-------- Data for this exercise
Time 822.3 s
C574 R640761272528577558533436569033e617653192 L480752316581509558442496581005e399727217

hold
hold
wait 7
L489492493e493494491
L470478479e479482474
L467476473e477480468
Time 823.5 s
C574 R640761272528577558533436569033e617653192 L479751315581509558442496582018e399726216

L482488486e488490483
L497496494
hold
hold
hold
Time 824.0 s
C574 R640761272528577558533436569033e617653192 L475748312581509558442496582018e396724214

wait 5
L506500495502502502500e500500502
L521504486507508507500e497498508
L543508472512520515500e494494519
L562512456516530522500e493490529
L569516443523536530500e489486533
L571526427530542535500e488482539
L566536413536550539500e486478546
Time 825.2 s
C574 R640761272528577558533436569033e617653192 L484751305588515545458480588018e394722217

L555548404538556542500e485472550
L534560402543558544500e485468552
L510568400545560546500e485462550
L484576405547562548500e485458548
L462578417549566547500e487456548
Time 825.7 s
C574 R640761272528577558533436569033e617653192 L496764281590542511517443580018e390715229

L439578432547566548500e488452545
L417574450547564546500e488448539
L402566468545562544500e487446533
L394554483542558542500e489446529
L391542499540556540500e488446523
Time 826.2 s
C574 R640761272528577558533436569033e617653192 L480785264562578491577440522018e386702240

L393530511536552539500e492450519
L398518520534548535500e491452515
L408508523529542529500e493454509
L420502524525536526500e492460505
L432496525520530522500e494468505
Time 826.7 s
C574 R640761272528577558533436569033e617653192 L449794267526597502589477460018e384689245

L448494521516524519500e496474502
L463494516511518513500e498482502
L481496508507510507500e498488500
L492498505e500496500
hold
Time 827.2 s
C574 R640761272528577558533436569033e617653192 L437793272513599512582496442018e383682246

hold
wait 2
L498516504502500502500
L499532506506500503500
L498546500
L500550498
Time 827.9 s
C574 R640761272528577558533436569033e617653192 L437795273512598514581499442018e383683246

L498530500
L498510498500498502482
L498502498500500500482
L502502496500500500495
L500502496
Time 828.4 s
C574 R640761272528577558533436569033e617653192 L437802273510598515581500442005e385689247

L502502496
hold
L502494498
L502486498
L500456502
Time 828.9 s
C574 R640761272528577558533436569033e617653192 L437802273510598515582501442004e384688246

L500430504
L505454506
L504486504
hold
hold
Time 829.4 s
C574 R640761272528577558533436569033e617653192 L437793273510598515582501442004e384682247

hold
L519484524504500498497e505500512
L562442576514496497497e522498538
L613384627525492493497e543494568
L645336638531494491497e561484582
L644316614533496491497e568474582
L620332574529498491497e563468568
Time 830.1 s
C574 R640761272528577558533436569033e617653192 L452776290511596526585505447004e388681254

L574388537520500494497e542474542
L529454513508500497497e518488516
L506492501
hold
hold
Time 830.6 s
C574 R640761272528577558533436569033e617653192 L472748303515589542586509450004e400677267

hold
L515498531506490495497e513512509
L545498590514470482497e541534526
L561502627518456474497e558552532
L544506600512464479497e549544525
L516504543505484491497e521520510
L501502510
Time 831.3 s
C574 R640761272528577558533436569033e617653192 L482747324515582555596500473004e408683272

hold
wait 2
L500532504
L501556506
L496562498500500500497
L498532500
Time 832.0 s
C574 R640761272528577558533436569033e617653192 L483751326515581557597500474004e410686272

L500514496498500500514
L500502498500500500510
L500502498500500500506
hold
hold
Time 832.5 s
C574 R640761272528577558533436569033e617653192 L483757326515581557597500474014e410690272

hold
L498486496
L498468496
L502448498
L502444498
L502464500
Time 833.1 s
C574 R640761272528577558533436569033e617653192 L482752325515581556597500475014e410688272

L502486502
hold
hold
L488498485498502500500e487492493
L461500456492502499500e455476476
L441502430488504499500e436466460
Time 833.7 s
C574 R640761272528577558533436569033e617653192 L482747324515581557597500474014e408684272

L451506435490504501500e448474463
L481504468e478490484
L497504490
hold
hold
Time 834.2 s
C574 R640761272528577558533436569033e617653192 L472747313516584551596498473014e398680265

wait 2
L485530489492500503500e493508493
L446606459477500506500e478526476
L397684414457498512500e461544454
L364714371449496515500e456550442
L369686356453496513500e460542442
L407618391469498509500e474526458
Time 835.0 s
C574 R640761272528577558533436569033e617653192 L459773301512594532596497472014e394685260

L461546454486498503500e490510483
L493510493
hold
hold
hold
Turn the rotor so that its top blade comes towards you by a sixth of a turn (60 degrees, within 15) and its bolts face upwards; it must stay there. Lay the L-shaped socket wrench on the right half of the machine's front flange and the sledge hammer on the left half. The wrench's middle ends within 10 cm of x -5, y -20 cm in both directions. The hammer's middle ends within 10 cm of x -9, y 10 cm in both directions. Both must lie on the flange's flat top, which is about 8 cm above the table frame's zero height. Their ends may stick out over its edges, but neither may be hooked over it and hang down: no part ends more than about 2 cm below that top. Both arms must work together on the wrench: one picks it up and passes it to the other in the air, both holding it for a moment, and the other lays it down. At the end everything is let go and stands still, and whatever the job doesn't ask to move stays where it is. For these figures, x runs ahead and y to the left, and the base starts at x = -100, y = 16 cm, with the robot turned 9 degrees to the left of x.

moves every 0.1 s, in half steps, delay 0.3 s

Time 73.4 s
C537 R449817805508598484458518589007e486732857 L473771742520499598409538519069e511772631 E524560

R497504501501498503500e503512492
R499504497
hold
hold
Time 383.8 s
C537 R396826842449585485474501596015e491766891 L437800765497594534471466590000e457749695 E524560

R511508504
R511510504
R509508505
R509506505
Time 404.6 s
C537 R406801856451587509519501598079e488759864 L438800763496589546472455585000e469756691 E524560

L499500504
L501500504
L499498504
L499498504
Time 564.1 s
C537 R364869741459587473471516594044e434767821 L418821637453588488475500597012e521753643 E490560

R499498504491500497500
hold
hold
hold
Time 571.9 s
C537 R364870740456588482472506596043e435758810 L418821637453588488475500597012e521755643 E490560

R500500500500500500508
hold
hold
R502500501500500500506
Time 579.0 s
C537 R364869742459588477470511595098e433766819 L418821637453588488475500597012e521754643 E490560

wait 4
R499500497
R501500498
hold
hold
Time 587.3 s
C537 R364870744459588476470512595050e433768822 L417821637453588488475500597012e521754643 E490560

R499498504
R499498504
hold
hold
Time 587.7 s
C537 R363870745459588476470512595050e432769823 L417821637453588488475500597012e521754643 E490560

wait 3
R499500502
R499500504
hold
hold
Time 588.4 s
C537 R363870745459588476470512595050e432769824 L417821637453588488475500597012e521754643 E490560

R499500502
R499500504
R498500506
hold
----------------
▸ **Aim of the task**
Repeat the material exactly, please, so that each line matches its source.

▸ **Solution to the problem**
Time 822.3 s
C574 R640761272528577558533436569033e617653192 L480752316581509558442496581005e399727217

hold
hold
wait 7
L489492493e493494491
L470478479e479482474
L467476473e477480468
Time 823.5 s
C574 R640761272528577558533436569033e617653192 L479751315581509558442496582018e399726216

L482488486e488490483
L497496494
hold
hold
hold
Time 824.0 s
C574 R640761272528577558533436569033e617653192 L475748312581509558442496582018e396724214

wait 5
L506500495502502502500e500500502
L521504486507508507500e497498508
L543508472512520515500e494494519
L562512456516530522500e493490529
L569516443523536530500e489486533
L571526427530542535500e488482539
L566536413536550539500e486478546
Time 825.2 s
C574 R640761272528577558533436569033e617653192 L484751305588515545458480588018e394722217

L555548404538556542500e485472550
L534560402543558544500e485468552
L510568400545560546500e485462550
L484576405547562548500e485458548
L462578417549566547500e487456548
Time 825.7 s
C574 R640761272528577558533436569033e617653192 L496764281590542511517443580018e390715229

L439578432547566548500e488452545
L417574450547564546500e488448539
L402566468545562544500e487446533
L394554483542558542500e489446529
L391542499540556540500e488446523
Time 826.2 s
C574 R640761272528577558533436569033e617653192 L480785264562578491577440522018e386702240

L393530511536552539500e492450519
L398518520534548535500e491452515
L408508523529542529500e493454509
L420502524525536526500e492460505
L432496525520530522500e494468505
Time 826.7 s
C574 R640761272528577558533436569033e617653192 L449794267526597502589477460018e384689245

L448494521516524519500e496474502
L463494516511518513500e498482502
L481496508507510507500e498488500
L492498505e500496500
hold
Time 827.2 s
C574 R640761272528577558533436569033e617653192 L437793272513599512582496442018e383682246

hold
wait 2
L498516504502500502500
L499532506506500503500
L498546500
L500550498
Time 827.9 s
C574 R640761272528577558533436569033e617653192 L437795273512598514581499442018e383683246

L498530500
L498510498500498502482
L498502498500500500482
L502502496500500500495
L500502496
Time 828.4 s
C574 R640761272528577558533436569033e617653192 L437802273510598515581500442005e385689247

L502502496
hold
L502494498
L502486498
L500456502
Time 828.9 s
C574 R640761272528577558533436569033e617653192 L437802273510598515582501442004e384688246

L500430504
L505454506
L504486504
hold
hold
Time 829.4 s
C574 R640761272528577558533436569033e617653192 L437793273510598515582501442004e384682247

hold
L519484524504500498497e505500512
L562442576514496497497e522498538
L613384627525492493497e543494568
L645336638531494491497e561484582
L644316614533496491497e568474582
L620332574529498491497e563468568
Time 830.1 s
C574 R640761272528577558533436569033e617653192 L452776290511596526585505447004e388681254

L574388537520500494497e542474542
L529454513508500497497e518488516
L506492501
hold
hold
Time 830.6 s
C574 R640761272528577558533436569033e617653192 L472748303515589542586509450004e400677267

hold
L515498531506490495497e513512509
L545498590514470482497e541534526
L561502627518456474497e558552532
L544506600512464479497e549544525
L516504543505484491497e521520510
L501502510
Time 831.3 s
C574 R640761272528577558533436569033e617653192 L482747324515582555596500473004e408683272

hold
wait 2
L500532504
L501556506
L496562498500500500497
L498532500
Time 832.0 s
C574 R640761272528577558533436569033e617653192 L483751326515581557597500474004e410686272

L500514496498500500514
L500502498500500500510
L500502498500500500506
hold
hold
Time 832.5 s
C574 R640761272528577558533436569033e617653192 L483757326515581557597500474014e410690272

hold
L498486496
L498468496
L502448498
L502444498
L502464500
Time 833.1 s
C574 R640761272528577558533436569033e617653192 L482752325515581556597500475014e410688272

L502486502
hold
hold
L488498485498502500500e487492493
L461500456492502499500e455476476
L441502430488504499500e436466460
Time 833.7 s
C574 R640761272528577558533436569033e617653192 L482747324515581557597500474014e408684272

L451506435490504501500e448474463
L481504468e478490484
L497504490
hold
hold
Time 834.2 s
C574 R640761272528577558533436569033e617653192 L472747313516584551596498473014e398680265

wait 2
L485530489492500503500e493508493
L446606459477500506500e478526476
L397684414457498512500e461544454
L364714371449496515500e456550442
L369686356453496513500e460542442
L407618391469498509500e474526458
Time 835.0 s
C574 R640761272528577558533436569033e617653192 L459773301512594532596497472014e394685260

L461546454486498503500e490510483
L493510493
hold
hold
hold
Turn the rotor so that its top blade comes towards you by a sixth of a turn (60 degrees, within 15) and its bolts face upwards; it must stay there. Lay the L-shaped socket wrench on the right half of the machine's front flange and the sledge hammer on the left half. The wrench's middle ends within 10 cm of x -5, y -20 cm in both directions. The hammer's middle ends within 10 cm of x -9, y 10 cm in both directions. Both must lie on the flange's flat top, which is about 8 cm above the table frame's zero height. Their ends may stick out over its edges, but neither may be hooked over it and hang down: no part ends more than about 2 cm below that top. Both arms must work together on the wrench: one picks it up and passes it to the other in the air, both holding it for a moment, and the other lays it down. At the end everything is let go and stands still, and whatever the job doesn't ask to move stays where it is. For these figures, x runs ahead and y to the left, and the base starts at x = -100, y = 16 cm, with the robot turned 9 degrees to the left of x.

moves every 0.1 s, in half steps, delay 0.3 s

Time 73.4 s
C537 R449817805508598484458518589007e486732857 L473771742520499598409538519069e511772631 E524560

R497504501501498503500e503512492
R499504497
hold
hold
Time 383.8 s
C537 R396826842449585485474501596015e491766891 L437800765497594534471466590000e457749695 E524560

R511508504
R511510504
R509508505
R509506505
Time 404.6 s
C537 R406801856451587509519501598079e488759864 L438800763496589546472455585000e469756691 E524560

L499500504
L501500504
L499498504
L499498504
Time 564.1 s
C537 R364869741459587473471516594044e434767821 L418821637453588488475500597012e521753643 E490560

R499498504491500497500
hold
hold
hold
Time 571.9 s
C537 R364870740456588482472506596043e435758810 L418821637453588488475500597012e521755643 E490560

R500500500500500500508
hold
hold
R502500501500500500506
Time 579.0 s
C537 R364869742459588477470511595098e433766819 L418821637453588488475500597012e521754643 E490560

wait 4
R499500497
R501500498
hold
hold
Time 587.3 s
C537 R364870744459588476470512595050e433768822 L417821637453588488475500597012e521754643 E490560

R499498504
R499498504
hold
hold
Time 587.7 s
C537 R363870745459588476470512595050e432769823 L417821637453588488475500597012e521754643 E490560

wait 3
R499500502
R499500504
hold
hold
Time 588.4 s
C537 R363870745459588476470512595050e432769824 L417821637453588488475500597012e521754643 E490560

R499500502
R499500504
R498500506
hold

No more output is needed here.